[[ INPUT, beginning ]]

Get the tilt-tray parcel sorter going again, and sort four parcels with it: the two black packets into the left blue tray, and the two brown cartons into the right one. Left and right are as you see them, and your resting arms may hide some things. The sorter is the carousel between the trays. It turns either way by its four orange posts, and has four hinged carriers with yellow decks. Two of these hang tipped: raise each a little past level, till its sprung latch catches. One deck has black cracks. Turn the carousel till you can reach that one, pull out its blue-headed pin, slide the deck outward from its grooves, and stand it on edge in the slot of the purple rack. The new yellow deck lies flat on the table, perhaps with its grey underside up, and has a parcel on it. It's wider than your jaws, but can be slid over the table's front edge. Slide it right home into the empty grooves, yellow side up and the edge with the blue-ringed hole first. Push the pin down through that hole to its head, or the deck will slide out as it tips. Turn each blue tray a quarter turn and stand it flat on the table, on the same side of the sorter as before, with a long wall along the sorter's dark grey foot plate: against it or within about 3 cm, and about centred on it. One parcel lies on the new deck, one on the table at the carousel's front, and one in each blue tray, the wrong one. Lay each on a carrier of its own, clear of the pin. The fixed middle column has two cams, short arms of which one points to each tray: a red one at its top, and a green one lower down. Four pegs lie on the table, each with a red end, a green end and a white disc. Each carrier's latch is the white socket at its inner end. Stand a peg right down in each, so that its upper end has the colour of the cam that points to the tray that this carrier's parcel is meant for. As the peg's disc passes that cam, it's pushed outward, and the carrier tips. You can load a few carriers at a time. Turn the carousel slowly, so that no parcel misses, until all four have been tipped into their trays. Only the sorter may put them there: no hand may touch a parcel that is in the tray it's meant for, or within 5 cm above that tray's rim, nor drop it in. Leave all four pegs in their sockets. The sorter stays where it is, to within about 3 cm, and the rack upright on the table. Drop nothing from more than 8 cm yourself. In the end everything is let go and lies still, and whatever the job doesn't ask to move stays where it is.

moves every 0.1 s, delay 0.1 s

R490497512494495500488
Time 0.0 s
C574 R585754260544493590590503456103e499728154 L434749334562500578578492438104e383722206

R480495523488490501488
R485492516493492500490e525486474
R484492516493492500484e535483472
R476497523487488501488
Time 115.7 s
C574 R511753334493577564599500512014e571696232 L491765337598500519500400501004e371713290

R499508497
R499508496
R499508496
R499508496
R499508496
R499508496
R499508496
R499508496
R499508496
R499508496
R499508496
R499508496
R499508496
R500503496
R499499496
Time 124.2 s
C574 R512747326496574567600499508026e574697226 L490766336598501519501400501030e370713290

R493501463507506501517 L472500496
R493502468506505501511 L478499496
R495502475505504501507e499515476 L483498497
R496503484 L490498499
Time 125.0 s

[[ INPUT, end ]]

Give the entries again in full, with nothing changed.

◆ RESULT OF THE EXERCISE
Get the tilt-tray parcel sorter going again, and sort four parcels with it: the two black packets into the left blue tray, and the two brown cartons into the right one. Left and right are as you see them, and your resting arms may hide some things. The sorter is the carousel between the trays. It turns either way by its four orange posts, and has four hinged carriers with yellow decks. Two of these hang tipped: raise each a little past level, till its sprung latch catches. One deck has black cracks. Turn the carousel till you can reach that one, pull out its blue-headed pin, slide the deck outward from its grooves, and stand it on edge in the slot of the purple rack. The new yellow deck lies flat on the table, perhaps with its grey underside up, and has a parcel on it. It's wider than your jaws, but can be slid over the table's front edge. Slide it right home into the empty grooves, yellow side up and the edge with the blue-ringed hole first. Push the pin down through that hole to its head, or the deck will slide out as it tips. Turn each blue tray a quarter turn and stand it flat on the table, on the same side of the sorter as before, with a long wall along the sorter's dark grey foot plate: against it or within about 3 cm, and about centred on it. One parcel lies on the new deck, one on the table at the carousel's front, and one in each blue tray, the wrong one. Lay each on a carrier of its own, clear of the pin. The fixed middle column has two cams, short arms of which one points to each tray: a red one at its top, and a green one lower down. Four pegs lie on the table, each with a red end, a green end and a white disc. Each carrier's latch is the white socket at its inner end. Stand a peg right down in each, so that its upper end has the colour of the cam that points to the tray that this carrier's parcel is meant for. As the peg's disc passes that cam, it's pushed outward, and the carrier tips. You can load a few carriers at a time. Turn the carousel slowly, so that no parcel misses, until all four have been tipped into their trays. Only the sorter may put them there: no hand may touch a parcel that is in the tray it's meant for, or within 5 cm above that tray's rim, nor drop it in. Leave all four pegs in their sockets. The sorter stays where it is, to within about 3 cm, and the rack upright on the table. Drop nothing from more than 8 cm yourself. In the end everything is let go and lies still, and whatever the job doesn't ask to move stays where it is.

moves every 0.1 s, delay 0.1 s

R490497512494495500488
Time 0.0 s
C574 R585754260544493590590503456103e499728154 L434749334562500578578492438104e383722206

R480495523488490501488
R485492516493492500490e525486474
R484492516493492500484e535483472
R476497523487488501488
Time 115.7 s
C574 R511753334493577564599500512014e571696232 L491765337598500519500400501004e371713290

R499508497
R499508496
R499508496
R499508496
R499508496
R499508496
R499508496
R499508496
R499508496
R499508496
R499508496
R499508496
R499508496
R500503496
R499499496
Time 124.2 s
C574 R512747326496574567600499508026e574697226 L490766336598501519501400501030e370713290

R493501463507506501517 L472500496
R493502468506505501511 L478499496
R495502475505504501507e499515476 L483498497
R496503484 L490498499
Time 125.0 s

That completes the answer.